For this advance to take place, researchers must continue to develop different ways for the user to interface with their prosthesis. This could be a mechanical movement of residual muscles (think the leg equivalent of a touch-screen gesture) or more subtle muscle activation, as measured using electrodes. The goal of both would be to allow the user to subconsciously switch between gait patterns when anticipating a task change.
“When you use voice recognition on your phone, if you were to look at that voice waveform on your computer it would be incredibly noisy,” says Levi Hargrove. “Yet the algorithm and signal processing on your phone does a good job of picking up what you’re trying to say, by converting that noisy signal into useful information. When your muscles contract, they make signals that are very much like a voice signal. The information is there if you decode it properly.”

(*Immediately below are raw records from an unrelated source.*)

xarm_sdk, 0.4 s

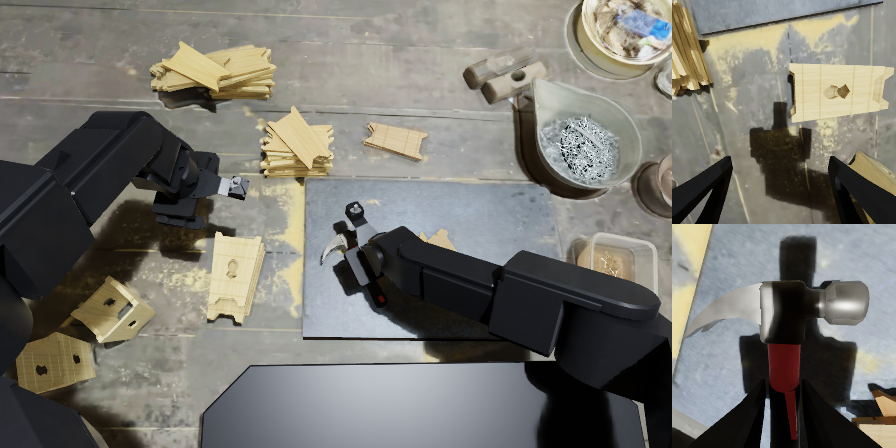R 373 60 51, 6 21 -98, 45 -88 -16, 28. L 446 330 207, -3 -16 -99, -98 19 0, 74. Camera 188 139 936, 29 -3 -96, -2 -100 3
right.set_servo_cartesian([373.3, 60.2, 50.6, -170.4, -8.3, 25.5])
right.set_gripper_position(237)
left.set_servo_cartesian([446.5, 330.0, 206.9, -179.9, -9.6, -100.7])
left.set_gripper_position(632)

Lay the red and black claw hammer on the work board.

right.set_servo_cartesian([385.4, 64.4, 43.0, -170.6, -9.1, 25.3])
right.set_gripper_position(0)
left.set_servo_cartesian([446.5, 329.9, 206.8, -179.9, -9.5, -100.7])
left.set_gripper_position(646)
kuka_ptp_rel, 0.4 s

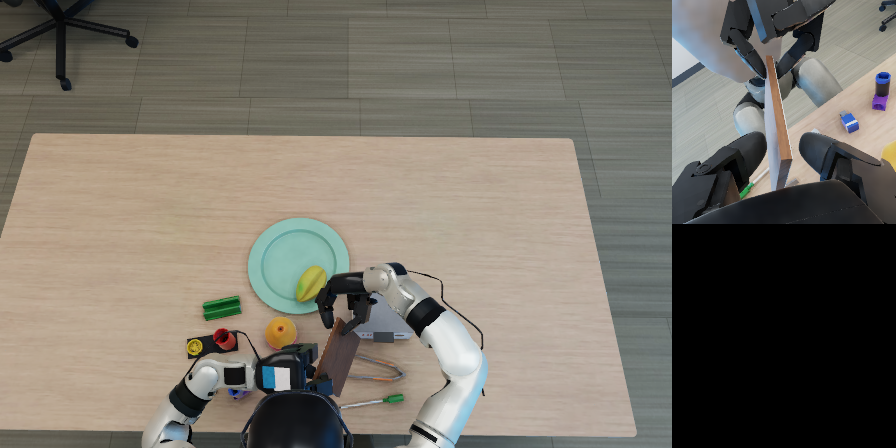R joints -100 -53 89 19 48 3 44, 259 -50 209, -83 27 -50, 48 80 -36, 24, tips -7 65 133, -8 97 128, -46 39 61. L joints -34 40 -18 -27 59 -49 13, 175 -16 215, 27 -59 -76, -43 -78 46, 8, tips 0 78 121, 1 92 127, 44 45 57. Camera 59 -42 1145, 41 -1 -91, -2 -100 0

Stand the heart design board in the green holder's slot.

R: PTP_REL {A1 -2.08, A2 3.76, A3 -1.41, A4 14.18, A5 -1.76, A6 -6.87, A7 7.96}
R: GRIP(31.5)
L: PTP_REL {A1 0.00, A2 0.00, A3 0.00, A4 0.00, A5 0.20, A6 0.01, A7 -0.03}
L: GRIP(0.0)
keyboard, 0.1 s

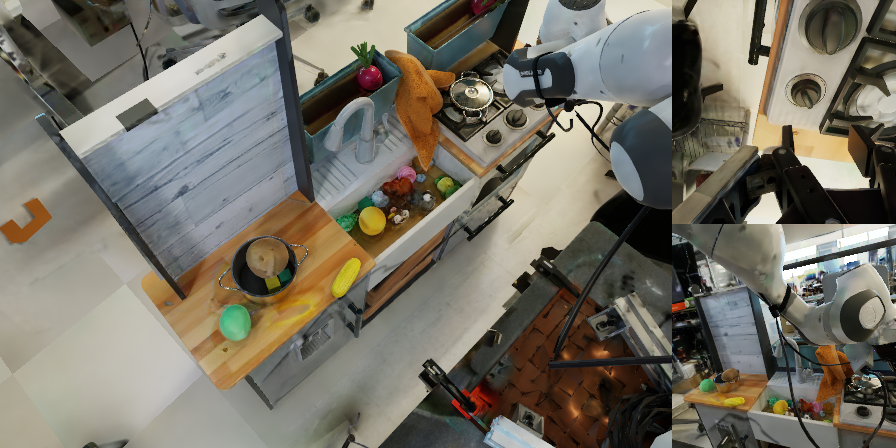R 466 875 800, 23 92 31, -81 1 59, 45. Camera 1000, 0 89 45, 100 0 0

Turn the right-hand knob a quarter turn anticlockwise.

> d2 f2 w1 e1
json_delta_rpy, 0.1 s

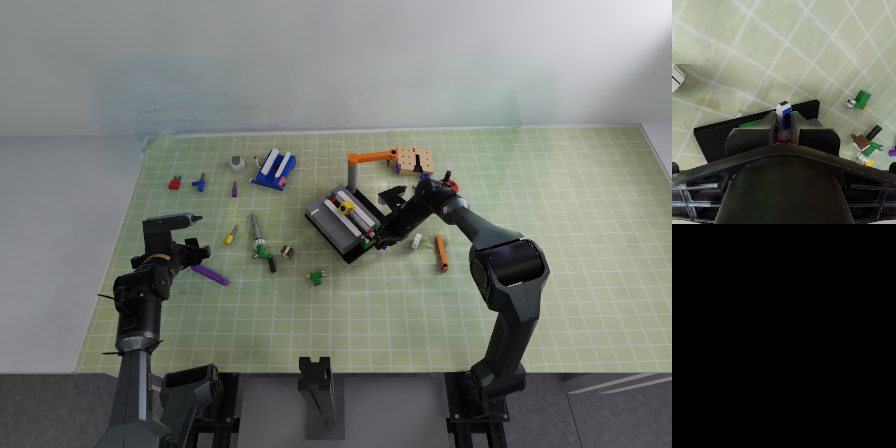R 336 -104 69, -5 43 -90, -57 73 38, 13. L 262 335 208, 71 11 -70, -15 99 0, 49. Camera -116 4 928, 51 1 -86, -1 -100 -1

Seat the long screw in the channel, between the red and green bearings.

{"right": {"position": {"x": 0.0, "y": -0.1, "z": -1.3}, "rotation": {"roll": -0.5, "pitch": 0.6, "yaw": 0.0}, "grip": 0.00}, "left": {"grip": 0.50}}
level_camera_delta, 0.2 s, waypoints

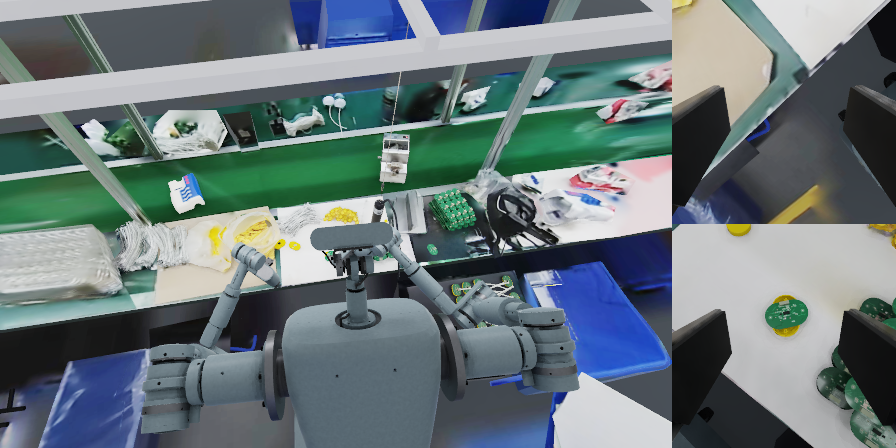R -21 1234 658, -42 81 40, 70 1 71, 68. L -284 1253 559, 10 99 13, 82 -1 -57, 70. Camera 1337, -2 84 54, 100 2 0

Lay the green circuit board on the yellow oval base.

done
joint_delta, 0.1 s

Ultimately, the work is an exciting breakthrough that suggests that prosthetic legs could one day soon could come close to matching the functionality of biological limbs.
“It’s my dream that motorized robotic limbs will be able to do all the everyday things that most of us take for granted, like running to catch a bus,” says Dr. Gregg.
It may happen sooner than you think, too.
“I think this could be available within three to five years, which is pretty near-term for the prosthetics and robotics industry,” says Hargrove. “I’m very optimistic.”